6. **Defunct permission codes left in DB.** Removed the `dashboard:gorgias` and `dashboard:calls` Protected blocks from the frontend, but the corresponding permission rows in the `permissions` table are still there (assigned to some users). They're inert (no UI references them) but should be cleaned up alongside the Phase 6.2 permissions migration.
7. **PM2 process names retained `new-auth-server` (not `auth-server`).** Plan's Phase 8 final form names it `auth-server` (after the legacy 3003 one is removed). Decided to keep the existing `new-auth-server` name through Phase 2 to avoid a rename mid-stream. Phase 8 can rename if desired, but it's cosmetic — all wiring is by port (3011) not name.

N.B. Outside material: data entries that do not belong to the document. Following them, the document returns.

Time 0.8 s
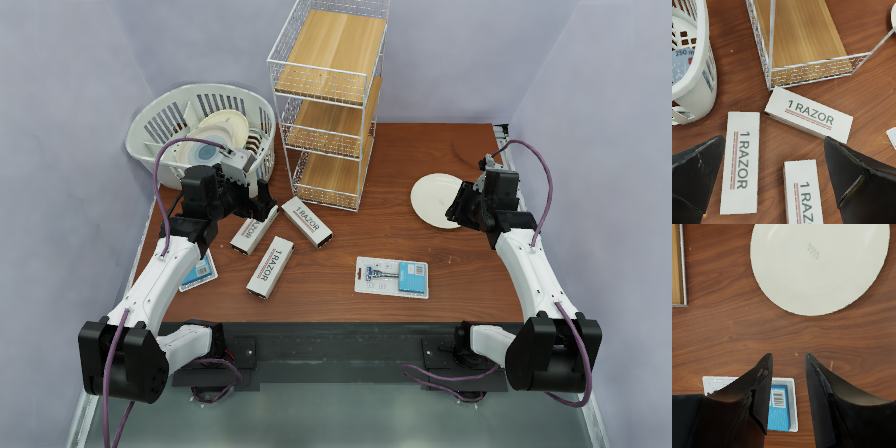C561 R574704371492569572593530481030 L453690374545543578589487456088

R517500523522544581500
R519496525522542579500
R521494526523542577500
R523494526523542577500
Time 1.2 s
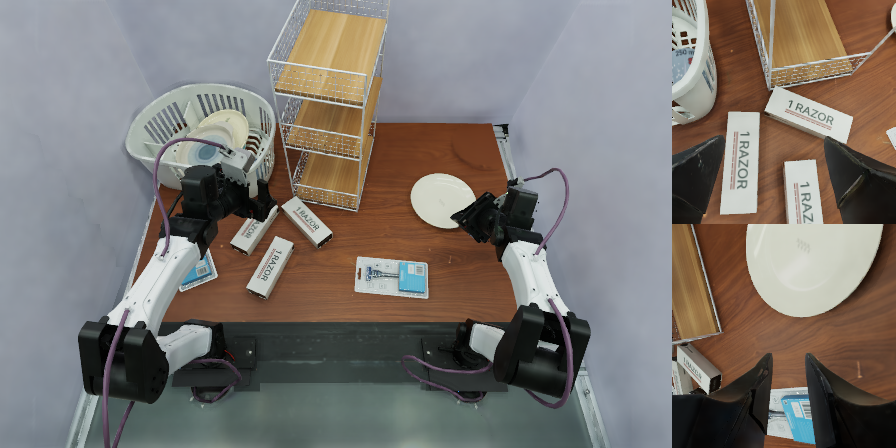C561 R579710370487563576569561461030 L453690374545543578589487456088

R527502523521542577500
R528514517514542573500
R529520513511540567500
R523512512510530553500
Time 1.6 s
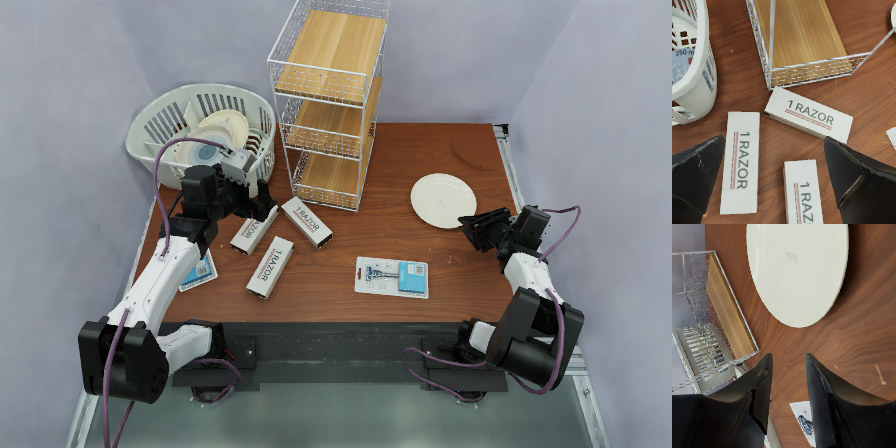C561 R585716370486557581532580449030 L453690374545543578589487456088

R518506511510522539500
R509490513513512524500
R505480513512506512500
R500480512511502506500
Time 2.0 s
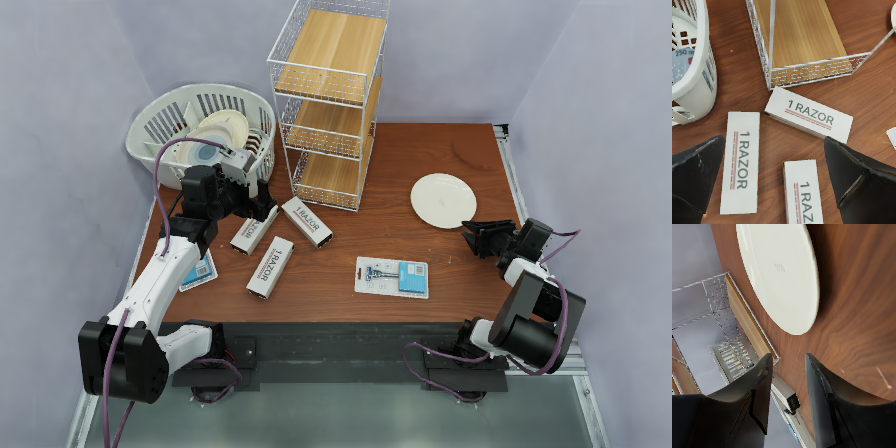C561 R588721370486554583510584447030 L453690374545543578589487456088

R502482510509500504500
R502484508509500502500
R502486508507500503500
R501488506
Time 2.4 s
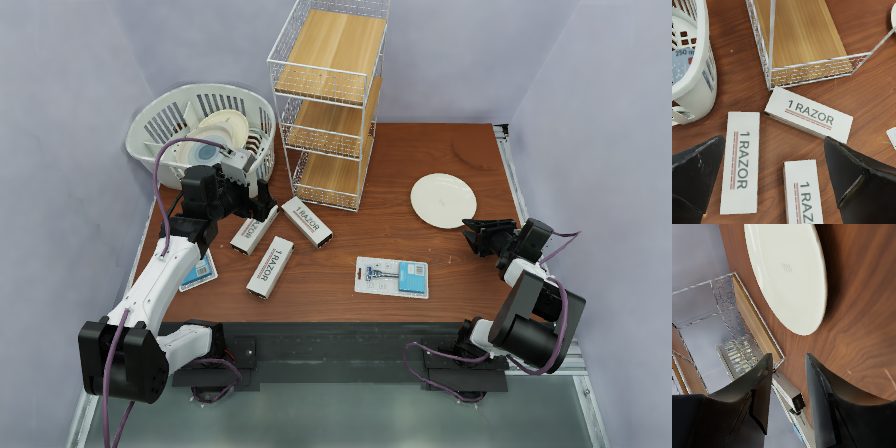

8. **Caddyfile changes via admin API on `:2020`.** The Caddyfile is owned by root and matt has no passwordless sudo. Cutover used `curl -X POST .../load` on the Caddy admin port (which matt can hit), then a separate `sudo cp /home/matt/Caddyfile.new /etc/caddy/Caddyfile` step to persist the on-disk file. Future Caddyfile changes can follow the same pattern. Backup convention: `/etc/caddy/Caddyfile.bak.YYYY-MM-DD`.
9. **Path-naming.** Plan uses `inventory/` as the top-level (server-side path convention). Locally the equivalent is `inventory-server/`. Whenever the plan says `inventory/dashboard/foo/`, read that as `/var/www/inventory/dashboard/foo/` on the server or `inventory-server/dashboard/foo/` locally.